Gelandang Fiorentina Rolando Mandragora maju sebagai algojo. Dengan tenang pemain Italia itu mengecoh kiper Inter Yann Sommer untuk menyamakan skor pada menit ke-44.
Skor 1-1 membuat pertandingan semakin menarik. Inter kembali bermain tancap gas untuk bisa kembali unggul. Namun, hingga akhir babak pertama skor tak berubah.
Usai turun minum, pelatih Inter Simone Inzaghi memasukkan Piotr Zielinski menggantikan Hakan Calhanoglu. Hasilnya, I Nerazzurri bermain lebih agresif.
Perubahan itu berbuah positif.
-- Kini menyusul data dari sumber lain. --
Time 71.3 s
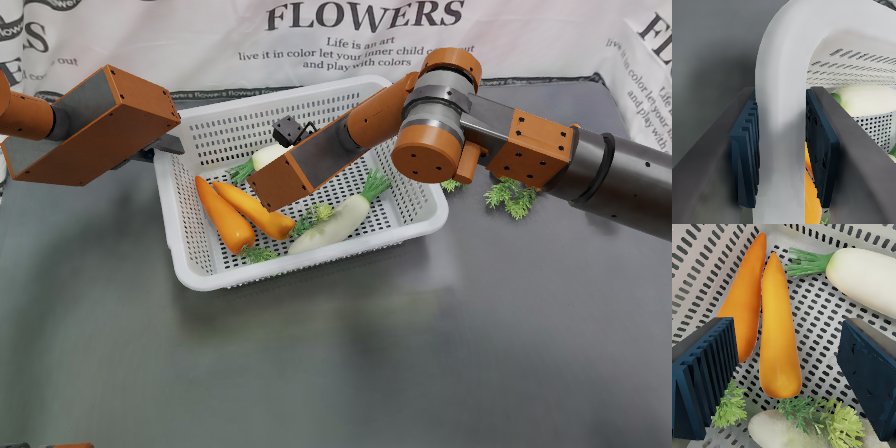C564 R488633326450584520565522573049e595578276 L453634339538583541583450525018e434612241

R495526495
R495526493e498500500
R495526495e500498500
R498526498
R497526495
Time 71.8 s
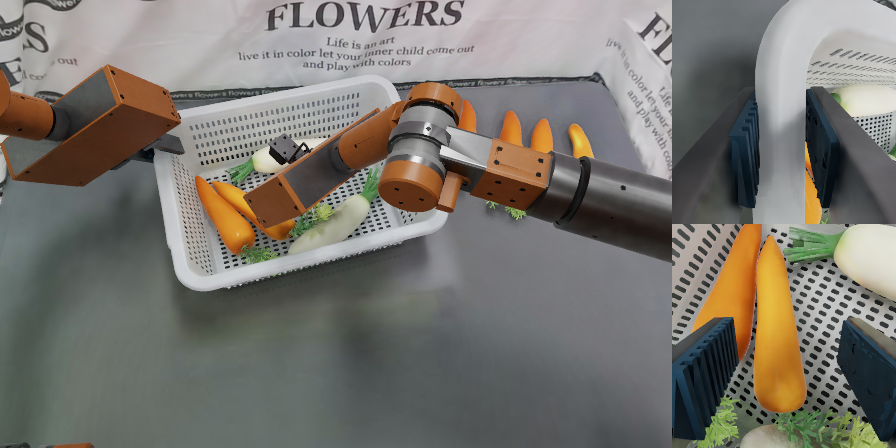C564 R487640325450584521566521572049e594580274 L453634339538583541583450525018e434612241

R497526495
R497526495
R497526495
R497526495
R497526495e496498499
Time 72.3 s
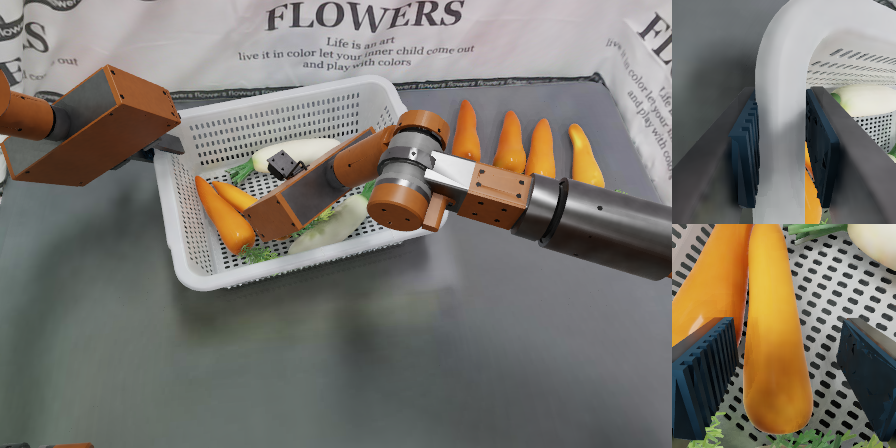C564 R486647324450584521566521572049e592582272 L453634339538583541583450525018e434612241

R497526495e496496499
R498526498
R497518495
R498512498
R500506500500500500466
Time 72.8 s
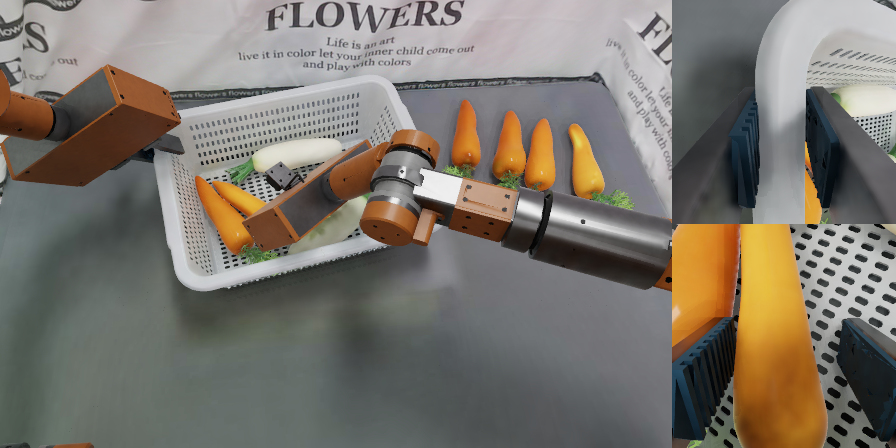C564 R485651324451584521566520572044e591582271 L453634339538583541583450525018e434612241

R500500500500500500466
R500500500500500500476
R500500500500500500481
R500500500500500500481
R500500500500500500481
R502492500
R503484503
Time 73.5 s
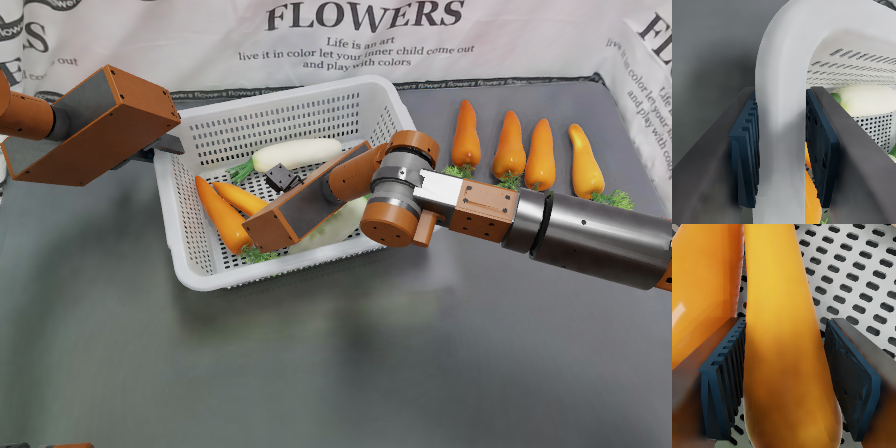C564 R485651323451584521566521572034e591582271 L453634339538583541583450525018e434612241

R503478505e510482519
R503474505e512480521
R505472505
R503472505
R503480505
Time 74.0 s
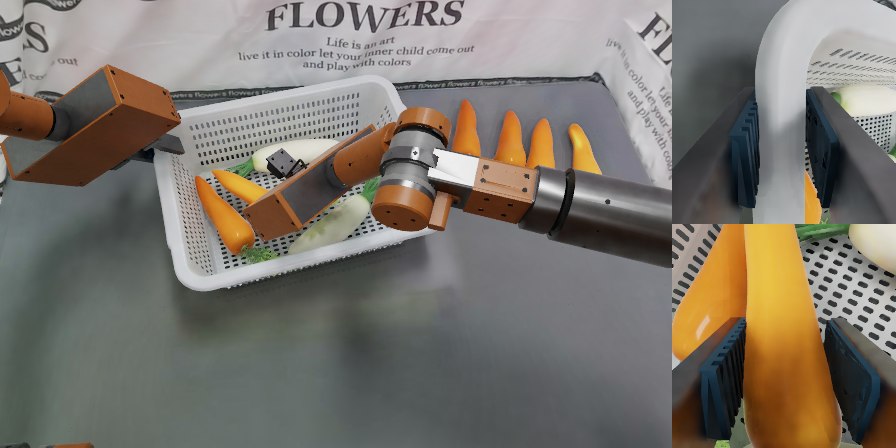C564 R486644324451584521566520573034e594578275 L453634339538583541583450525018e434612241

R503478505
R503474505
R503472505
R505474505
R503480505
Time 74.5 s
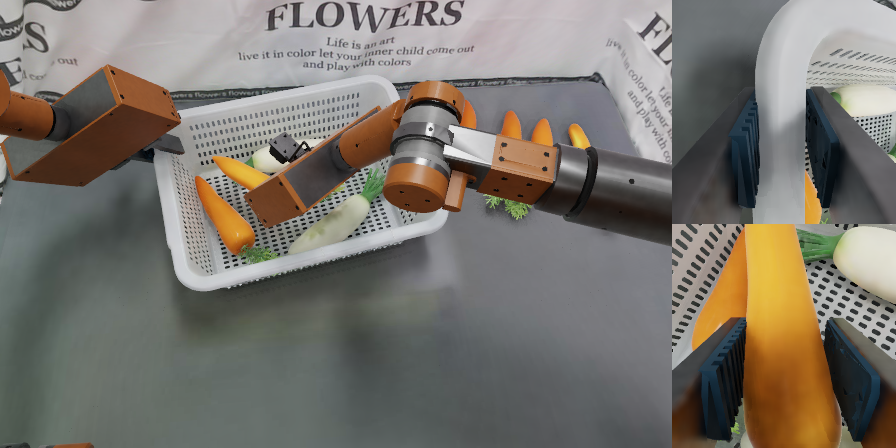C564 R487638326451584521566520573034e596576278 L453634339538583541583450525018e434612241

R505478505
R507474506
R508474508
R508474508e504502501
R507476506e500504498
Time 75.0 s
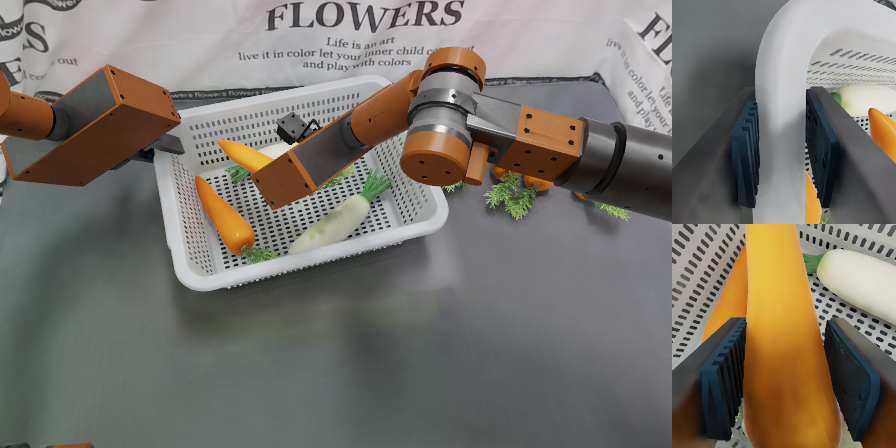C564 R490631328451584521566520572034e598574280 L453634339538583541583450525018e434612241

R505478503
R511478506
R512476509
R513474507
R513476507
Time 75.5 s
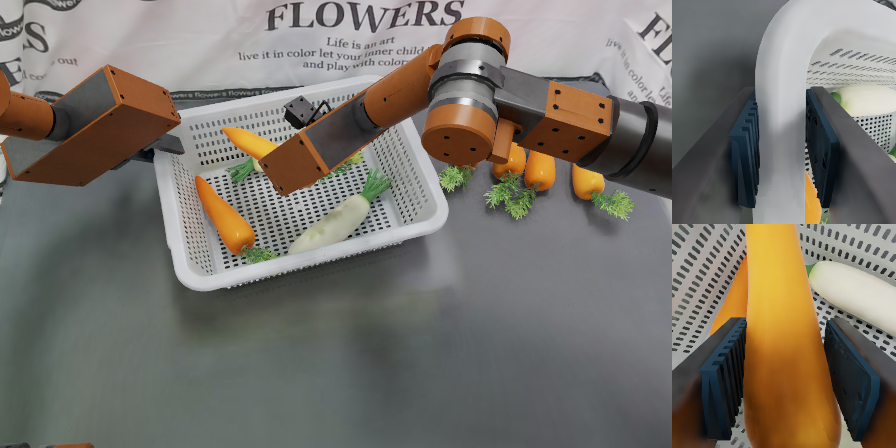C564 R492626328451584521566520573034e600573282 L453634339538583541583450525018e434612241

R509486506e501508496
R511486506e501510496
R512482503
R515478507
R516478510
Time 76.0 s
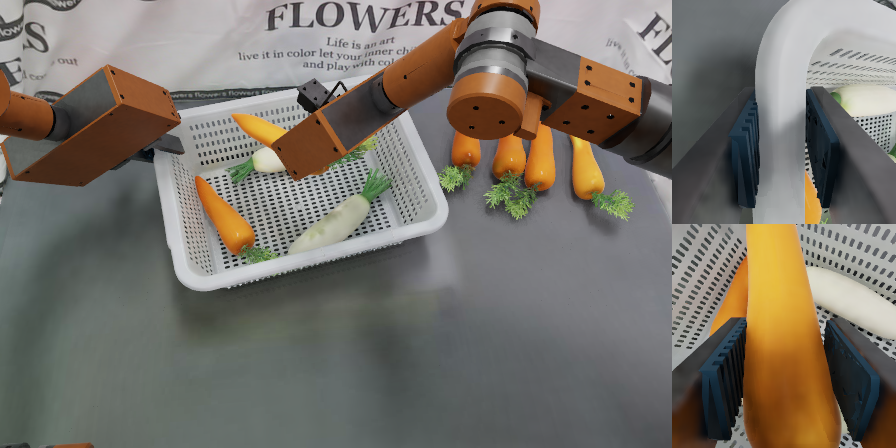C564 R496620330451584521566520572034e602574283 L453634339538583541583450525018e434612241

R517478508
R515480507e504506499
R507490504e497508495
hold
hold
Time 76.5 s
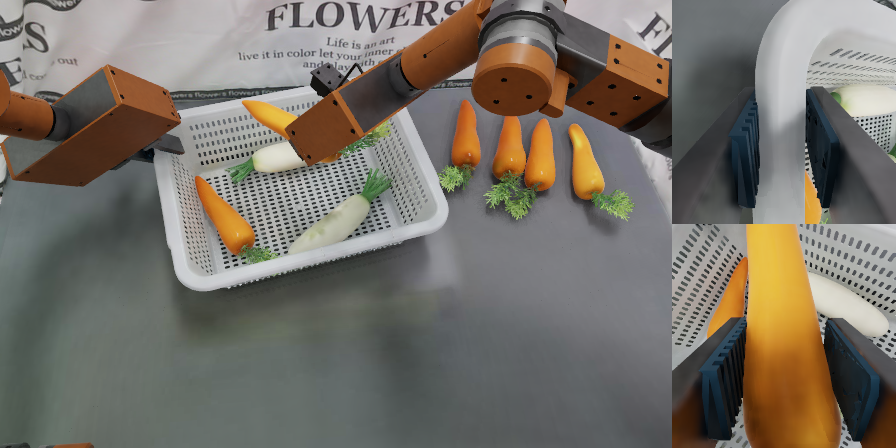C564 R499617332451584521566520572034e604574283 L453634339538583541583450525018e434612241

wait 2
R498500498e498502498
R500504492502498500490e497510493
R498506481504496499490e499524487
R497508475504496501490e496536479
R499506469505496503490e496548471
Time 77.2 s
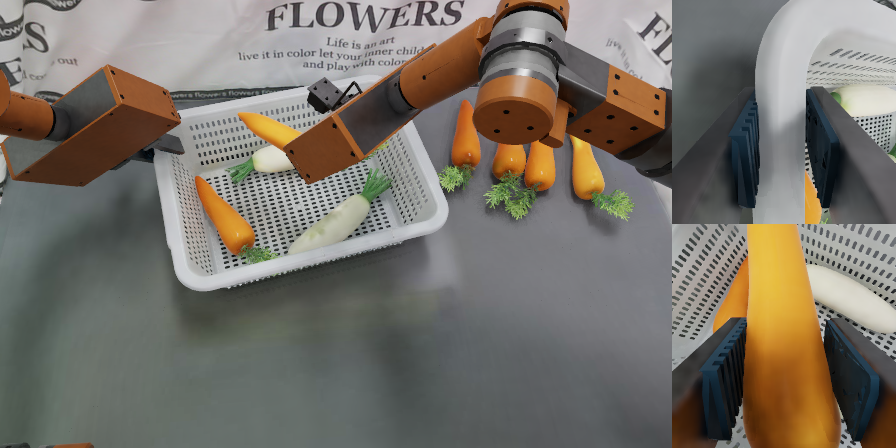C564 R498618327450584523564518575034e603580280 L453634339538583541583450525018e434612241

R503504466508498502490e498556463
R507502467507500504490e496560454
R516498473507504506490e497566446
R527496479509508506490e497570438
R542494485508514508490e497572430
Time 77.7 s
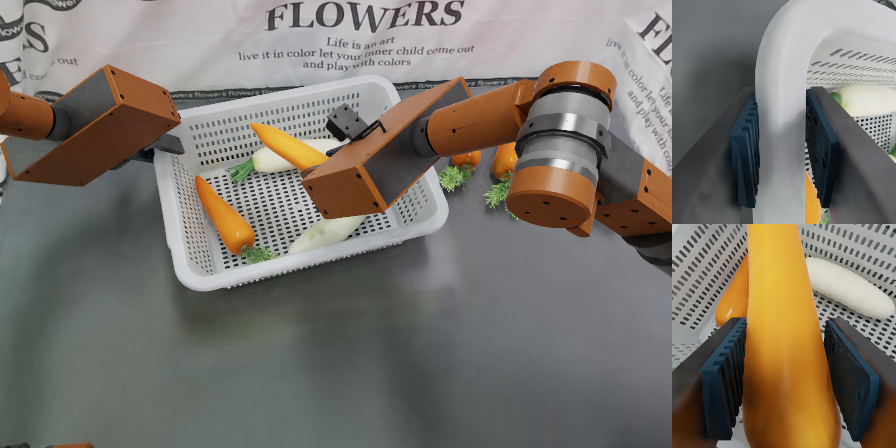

Tak butuh waktu lama, Inter kembali unggul lewat gol Marko Arnautovic (52’) yang memaksimalkan umpan Carlos Augusto.
Setelah itu, Inter terus menyerang, sekaligus menjaga keseimbangan permainan. Namun, hingga akhir pertandingan tak ada gol tambahan tercipta.
Kemenangan ini membuat Inter semakin mantap di peringkat kedua klasemen dengan 54 poin, menempel Napoli yang ada di puncak dengan selisih hanya satu angka.